To date, Interoperability has been tinkering with the bottom (patient data) level and mostly failing, other than for a few well defined kinds of message. And the reality is that no amount of Interoperability will be able to extract a picture of patient process (the second level) from existing systems, because there is simply no coherent representation of process available to be extracted. By definition, a picture of patient process has to be defined in an open way and work across existing systems, not be hidden inside them. As for the top level, non-computable guidelines are the best we have are either PDFs, e.g. Intermountain Healthcare (to take just one good US example with which I happen to have some familiarity) or web pages e.g. UK NICE. These represent very high quality evidence-based medical research, but are entirely processed by humans.
So, although FHIR (and to be fair, HL7v2) can enable applications to do some nice things with data from other places, it won’t get us much closer to a solution for patient-centric, process-based healthcare, for the simple reason that the problem cannot be solved inside proprietary systems or applications that talk to them.
The open e-Health Platform
To achieve true continuity of care that includes computable pathways, guidelines, process management, and shareable data, will require a patient health record outside of proprietary systems. This will need to be conceived of as a platform, of the kind described in the UK Apperta Foundation white paper. There is no reason why this cannot be used alongside existing and new products, the so-called ‘bi-modal approach’. The primary challenge is achieving the appropriate separation of patient-centric from application-centric models and data.
For anyone who wants to achieve true continuity of care, driven by care pathways, the bimodal environment is the primary target. The different approaches of FHIR and openEHR address different needs in this environment, and their usage will change over time as the balance shifts to a shared process-based continuity-of-care platform.

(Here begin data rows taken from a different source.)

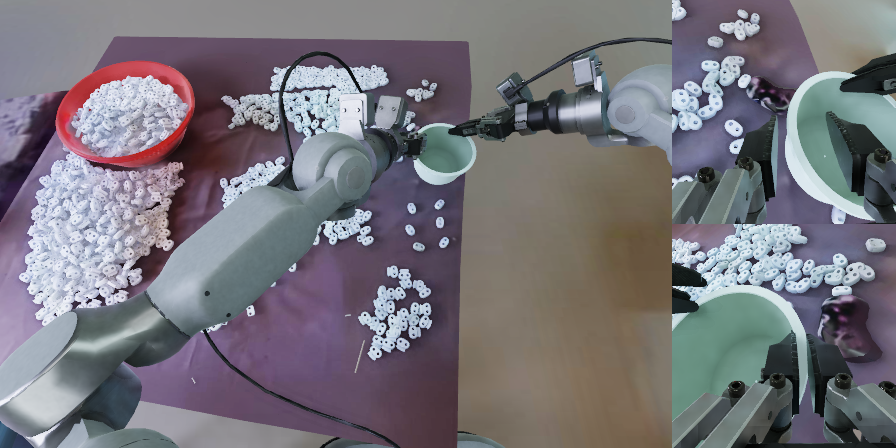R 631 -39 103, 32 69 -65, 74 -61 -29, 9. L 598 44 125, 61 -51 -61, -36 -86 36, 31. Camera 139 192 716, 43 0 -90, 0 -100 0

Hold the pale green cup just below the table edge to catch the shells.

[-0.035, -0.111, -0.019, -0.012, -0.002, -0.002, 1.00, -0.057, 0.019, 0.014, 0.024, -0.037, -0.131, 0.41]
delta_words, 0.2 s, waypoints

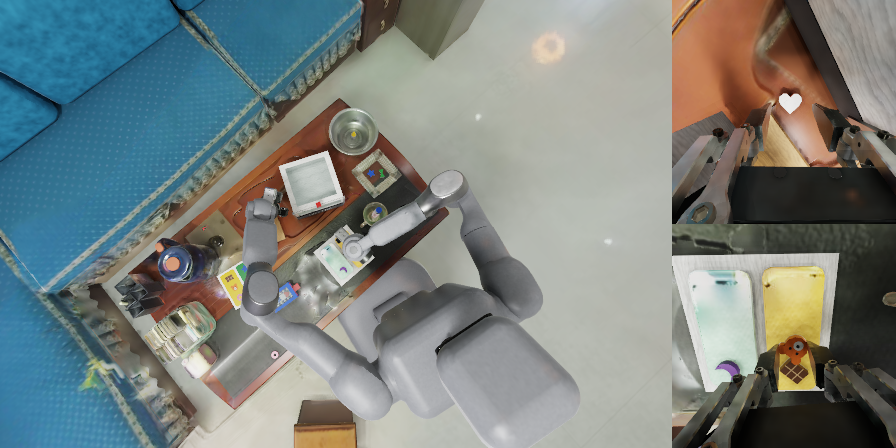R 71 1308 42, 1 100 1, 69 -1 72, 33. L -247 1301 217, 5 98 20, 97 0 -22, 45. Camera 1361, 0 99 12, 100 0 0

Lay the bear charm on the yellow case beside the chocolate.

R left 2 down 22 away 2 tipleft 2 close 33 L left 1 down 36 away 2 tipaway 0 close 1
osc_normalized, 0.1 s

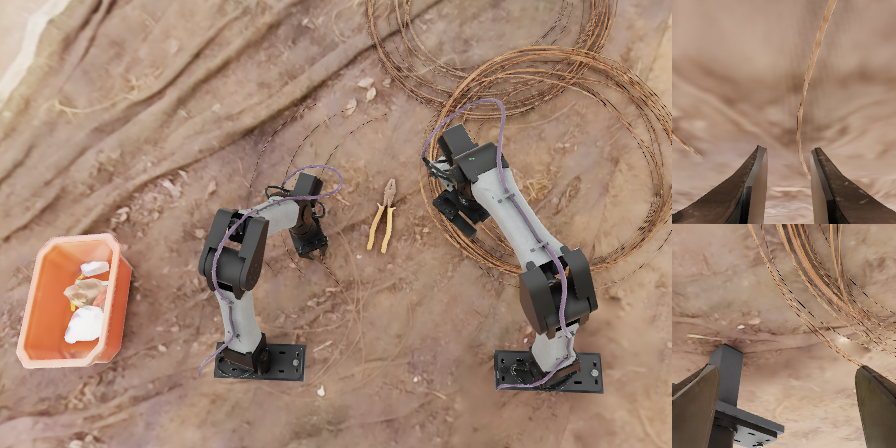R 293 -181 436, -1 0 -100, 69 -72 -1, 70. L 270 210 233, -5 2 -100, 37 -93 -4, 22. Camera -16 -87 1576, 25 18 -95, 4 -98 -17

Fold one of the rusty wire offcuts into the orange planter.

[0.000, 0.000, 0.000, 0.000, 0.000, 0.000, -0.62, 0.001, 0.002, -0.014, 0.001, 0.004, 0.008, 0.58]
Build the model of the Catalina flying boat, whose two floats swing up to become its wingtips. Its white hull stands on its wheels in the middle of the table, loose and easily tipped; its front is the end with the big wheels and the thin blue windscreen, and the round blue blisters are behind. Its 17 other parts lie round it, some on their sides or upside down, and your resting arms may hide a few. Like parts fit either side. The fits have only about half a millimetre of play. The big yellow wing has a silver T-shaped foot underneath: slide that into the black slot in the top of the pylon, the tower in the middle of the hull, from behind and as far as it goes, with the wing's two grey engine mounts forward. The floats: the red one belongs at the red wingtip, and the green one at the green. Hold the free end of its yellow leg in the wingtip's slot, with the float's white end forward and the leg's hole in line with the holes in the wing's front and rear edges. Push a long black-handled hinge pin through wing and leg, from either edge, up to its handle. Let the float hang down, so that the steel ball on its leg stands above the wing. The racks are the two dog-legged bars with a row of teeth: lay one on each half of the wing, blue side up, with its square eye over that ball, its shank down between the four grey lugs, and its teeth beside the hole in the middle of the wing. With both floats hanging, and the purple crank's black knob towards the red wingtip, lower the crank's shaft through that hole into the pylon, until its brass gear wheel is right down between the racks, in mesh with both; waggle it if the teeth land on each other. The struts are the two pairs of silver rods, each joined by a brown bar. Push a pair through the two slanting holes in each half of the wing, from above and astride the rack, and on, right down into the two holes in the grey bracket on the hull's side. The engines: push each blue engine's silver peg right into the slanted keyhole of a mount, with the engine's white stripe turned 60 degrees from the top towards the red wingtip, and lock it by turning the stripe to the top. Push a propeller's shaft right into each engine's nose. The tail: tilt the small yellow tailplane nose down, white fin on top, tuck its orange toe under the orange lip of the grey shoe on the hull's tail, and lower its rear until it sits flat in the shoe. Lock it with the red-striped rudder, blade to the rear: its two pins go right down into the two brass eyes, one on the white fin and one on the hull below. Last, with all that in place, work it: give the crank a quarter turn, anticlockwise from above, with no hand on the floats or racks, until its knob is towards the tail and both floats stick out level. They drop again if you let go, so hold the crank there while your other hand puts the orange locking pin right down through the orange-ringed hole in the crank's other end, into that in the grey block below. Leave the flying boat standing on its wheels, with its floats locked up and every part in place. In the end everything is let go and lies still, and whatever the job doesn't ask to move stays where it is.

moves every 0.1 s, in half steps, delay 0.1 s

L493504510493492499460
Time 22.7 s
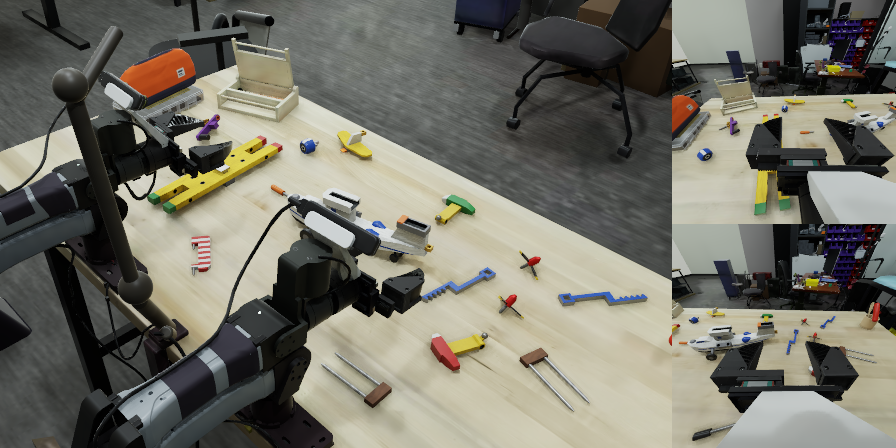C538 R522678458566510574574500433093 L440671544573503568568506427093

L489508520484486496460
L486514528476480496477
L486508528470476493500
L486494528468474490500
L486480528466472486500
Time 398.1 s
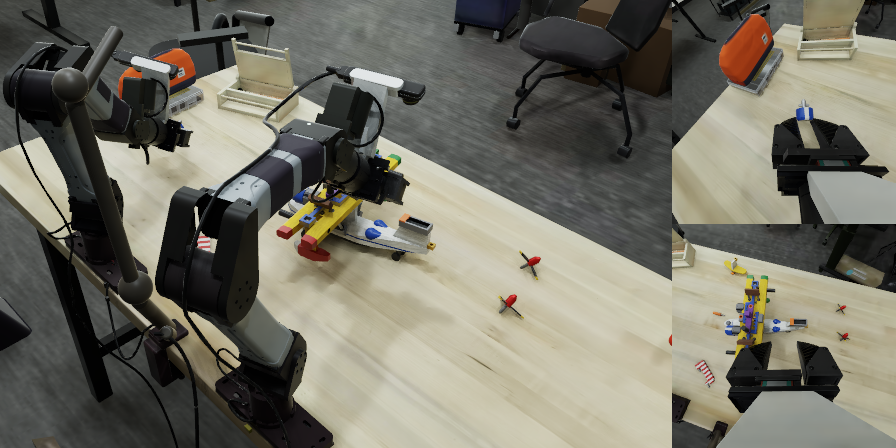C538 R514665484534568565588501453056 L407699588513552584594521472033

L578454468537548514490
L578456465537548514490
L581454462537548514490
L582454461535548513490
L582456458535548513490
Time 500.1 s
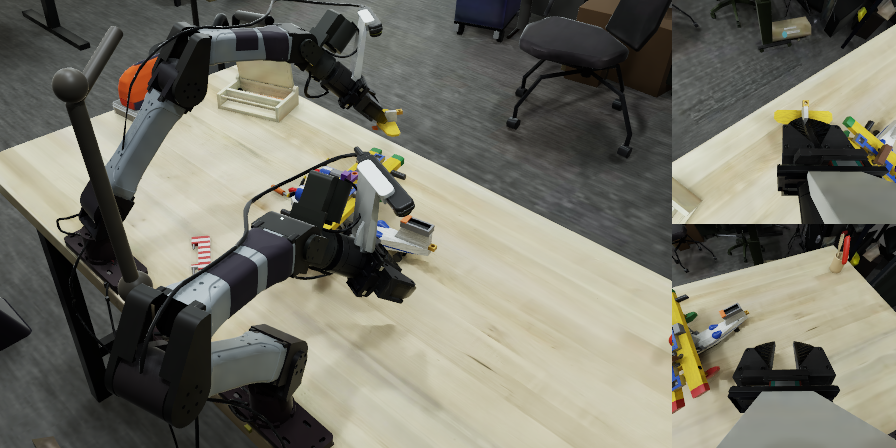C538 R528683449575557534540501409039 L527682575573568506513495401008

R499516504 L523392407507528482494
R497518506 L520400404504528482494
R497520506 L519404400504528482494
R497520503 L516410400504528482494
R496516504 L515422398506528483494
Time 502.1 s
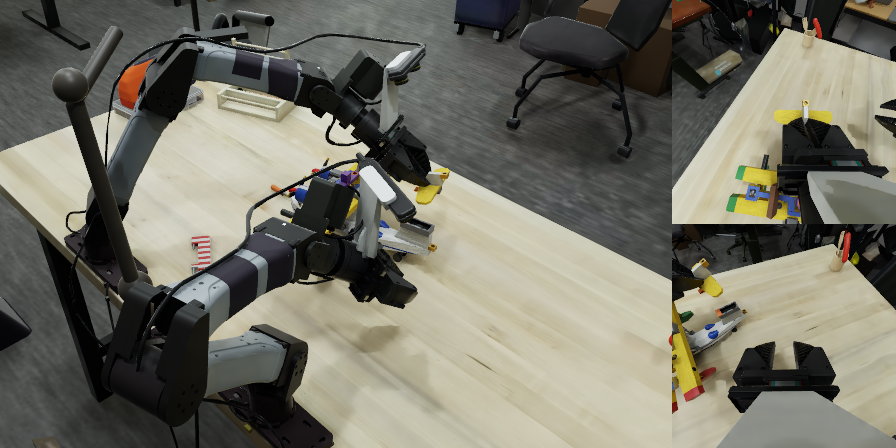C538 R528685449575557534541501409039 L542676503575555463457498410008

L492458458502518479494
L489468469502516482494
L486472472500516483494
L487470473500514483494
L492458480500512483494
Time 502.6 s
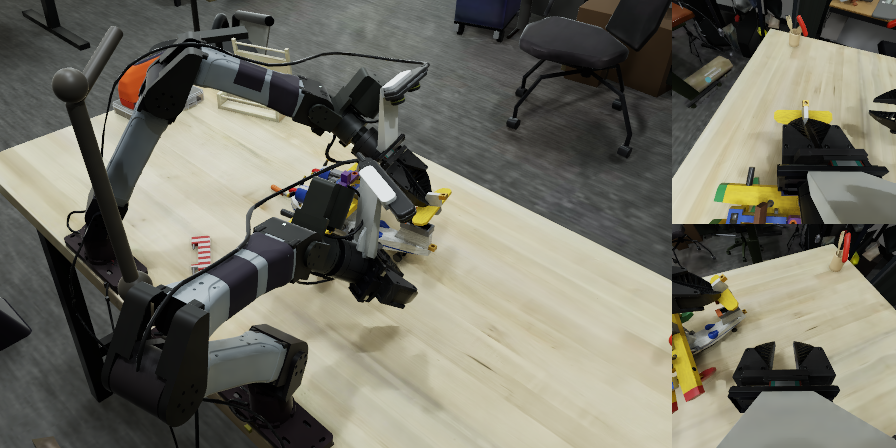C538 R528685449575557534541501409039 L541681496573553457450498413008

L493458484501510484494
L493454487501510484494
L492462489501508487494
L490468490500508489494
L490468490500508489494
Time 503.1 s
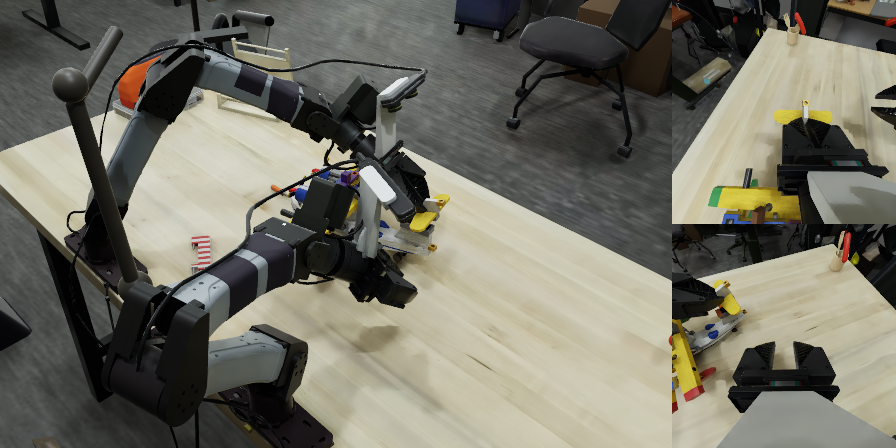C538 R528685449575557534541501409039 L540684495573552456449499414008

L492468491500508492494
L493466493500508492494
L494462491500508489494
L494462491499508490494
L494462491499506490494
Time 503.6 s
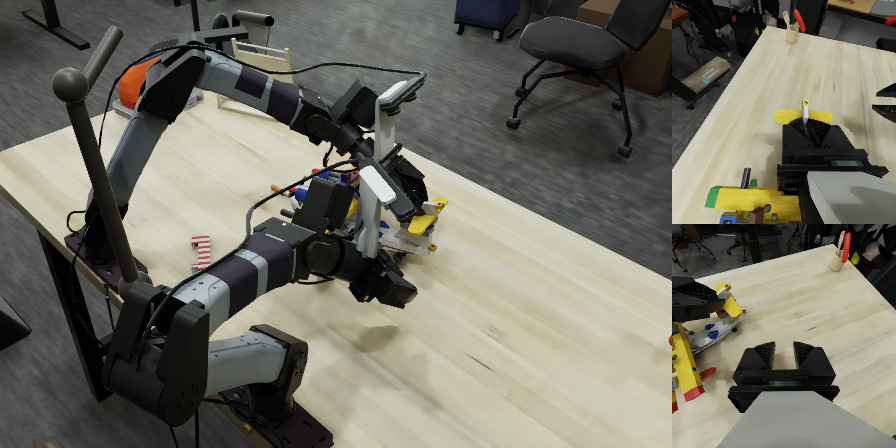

Some readers will take some of this post as being critical of FHIR. I have been critical of a few elements in a scientific sense, in the spirit that I would expect any ideas to which claims for fitness for use are attached to be critiqued. Indeed, FHIR has some nice things, like the URI system and the terminology approach. However, we should all be critical of unsubstantiated claims, that is to say hype, which is the fake news of the tech sector. Hype is noise from the mouths of the irresponsible intended for the ears of the gullible. The hope of promulgators is that the audience will turn off its critical faculties and believe that a single blood sugar displayed on a screen can be linearly extrapolated to the e-health platform of the future. My 24 years’ experience in e-health tells me that the vast majority are too intelligent to be fooled in this manner. Hopefully we can prevent those who control budgets and e-health plans from falling into the traps of previous waves of silver bullet thinking.